The weakening of this ratio in 2021 reflects the forecast decline in net farm income as well as the expected increase in interest expenses. Still, the times- interest-earned ratio is forecast to remain above 201419 levels.
Winners named in aquaculture problem-solving contest
USDA’s Agricultural Research Service (ARS) and HeroX have announced the winners of a competition that invited the public to submit innovative solutions to preserve the flavor of catfish and prevent the bluegreen algae that delays U.S. catfish harvesting.
Catfish exposure to certain varieties of blue-green pond algae, also known as cyanobacteria, can cause taste and odor problems, and a delay in harvest for roughly 50% of catfish ponds each year. Removing those problems prior to processing also can prevent $15-20 million in lost revenue and extra expenses for catfish farmers.
The contest attracted 86 entries from the United States and 24 other countries.
The next step is to connect the winners with ARS scientists and develop partnerships to advance the prize-winning ideas into solutions that reduce or elim-
inate off-flavor in commercial catfish aquaculture.
Winner of the $20,000 first prize was Laura Arroyo Miniel of the United States, whose entry was entitled “Preventing Winter Off-Flavor with Solar Heating.”
HeroX is a social network for crowdsourcing innovation and human ingenuity, co-founded in 2013 by entrepreneur Christian Cotichini and XPRIZE founder and futurist Peter Diamandis.
Food prices jump; pandemic blamed
The coronavirus (COVID-19) pandemic had wide-ranging effects on U.S. consumers in 2020, including on the prices they encountered at the grocery store.
Grocery store food prices increased by 3.5%, on average, from 2019 to 2020. For context, the 20-year historical level of retail food price inflation is 2% per year – meaning the 2020 increase was 75% above average.
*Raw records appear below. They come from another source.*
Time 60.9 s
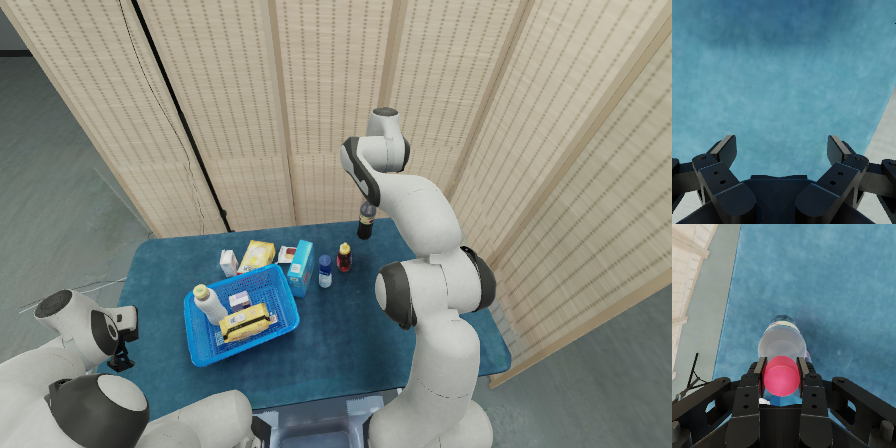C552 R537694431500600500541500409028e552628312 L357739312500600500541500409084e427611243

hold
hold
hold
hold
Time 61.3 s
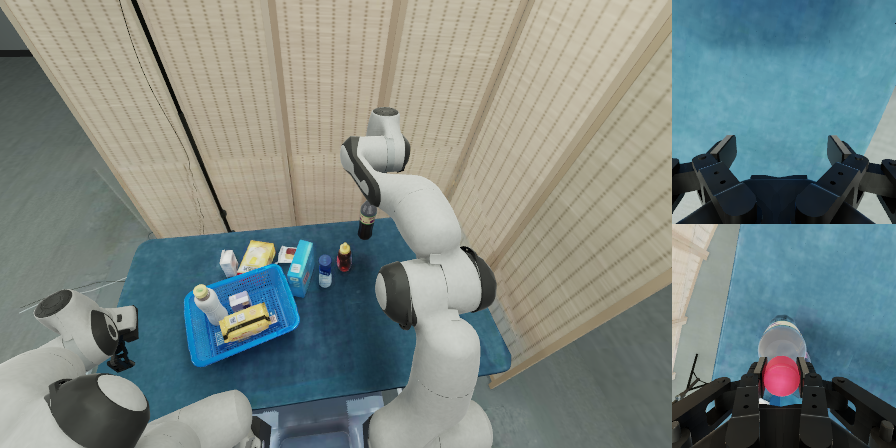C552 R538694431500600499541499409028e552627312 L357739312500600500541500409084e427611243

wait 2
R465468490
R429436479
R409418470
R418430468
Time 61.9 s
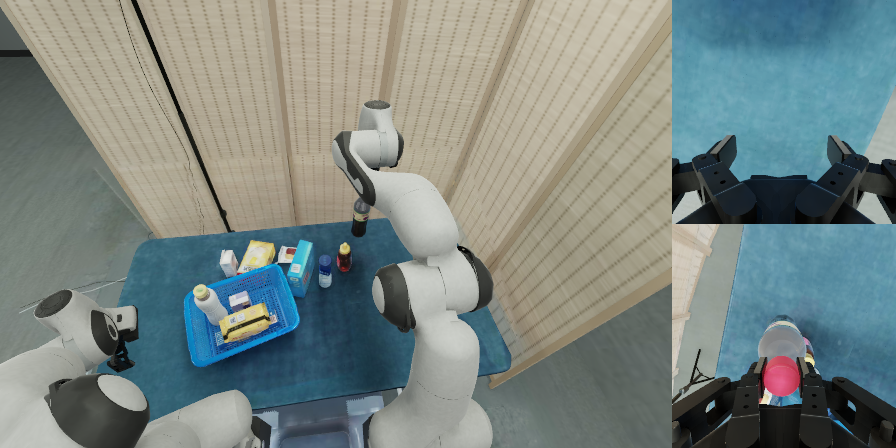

This level of retail food price inflation was last realized in 2011 when poor weather, low commodity harvests, high fuel prices and international trade disruptions increased global food prices.
Prices for every major food-at-home category except fresh fruits increased in 2020. Fresh fruit prices dropped 0.8% from 2019 because of domestic and international shifts in supply and demand.
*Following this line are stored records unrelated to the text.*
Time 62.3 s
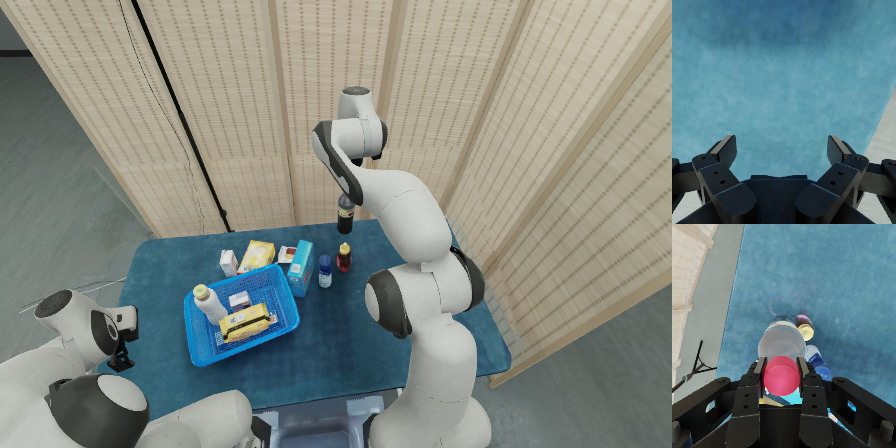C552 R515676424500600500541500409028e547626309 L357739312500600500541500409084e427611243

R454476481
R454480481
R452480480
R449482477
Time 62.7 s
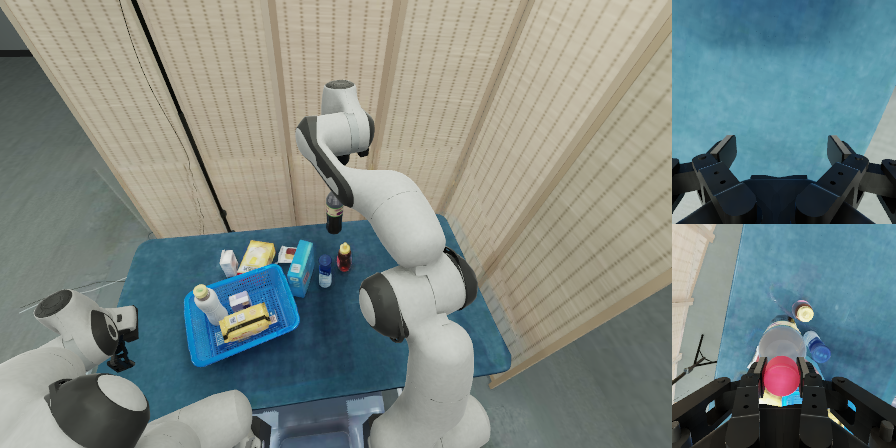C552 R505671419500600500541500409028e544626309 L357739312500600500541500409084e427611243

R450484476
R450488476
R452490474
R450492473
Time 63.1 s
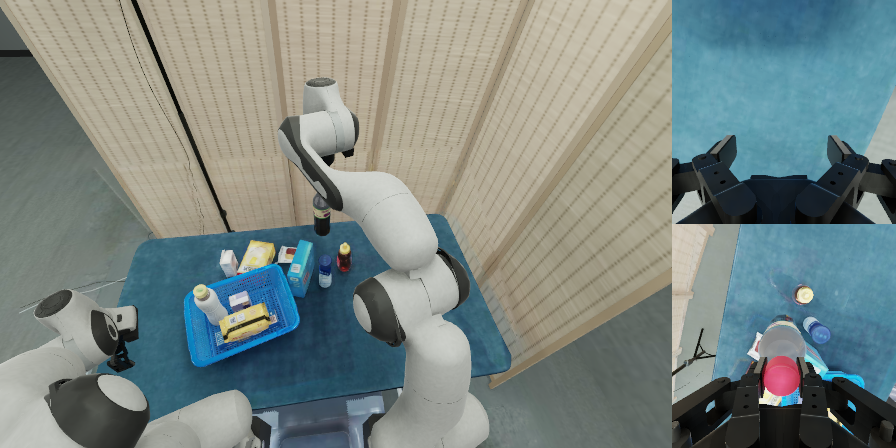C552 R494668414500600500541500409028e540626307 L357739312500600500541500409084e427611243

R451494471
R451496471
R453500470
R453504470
For example, stay-at-home orders in India, China and Taiwan created port delays and staffing issues in the produce supply chain, decreasing the capacity to import U.S. fruit – particularly apples, grapes and cherries. In the United States, the market for fruit shifted from foodservice outlets such as restaurants and caterers to retailers during the pandemic, contributing to an increased supply and reduced prices at grocery stores.
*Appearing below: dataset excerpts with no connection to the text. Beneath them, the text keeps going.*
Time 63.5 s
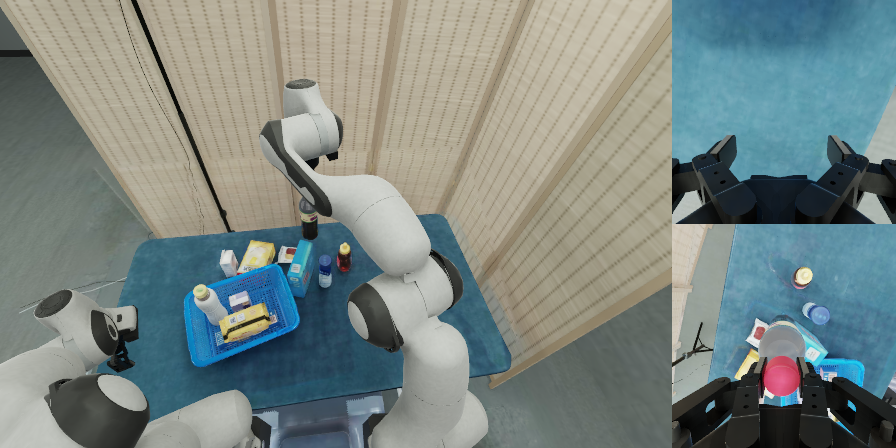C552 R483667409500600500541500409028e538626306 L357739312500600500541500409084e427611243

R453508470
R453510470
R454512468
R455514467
Consumers also purchased fewer perishable products during quarantine. “Fats and oils” was the only other food category to experience lower inflation than its historical value – likely as the result of high soybean yields and decreased demand for frying oils because of COVID-19.
Meat prices showed the largest annual increases in 2020. Beef and veal prices jumped 9.6%, pork rose 6.3%, poultry was up 5.6% and “other meat” showed a 4.4% jump.
The spike in meat prices was due to reduced supply because of COVID-19-related processing plant closures. Meat had not experienced this level of inflation since 2014, when drought and high feed costs combined to drive up retail prices.
Stay-at-home mandates in 2020 increased demand for several food products in retail stores, rather than at restaurants and schools. Supply chains struggled to adapt to this transition, which put upward pressure on retail prices.
Commodities particularly affected by this transition include meats, dairy, eggs and nonalcoholic beverages. Dairy prices rose 4.4%, eggs were up 4.3% and nonalcoholic beverage prices increased 3.6% during the year.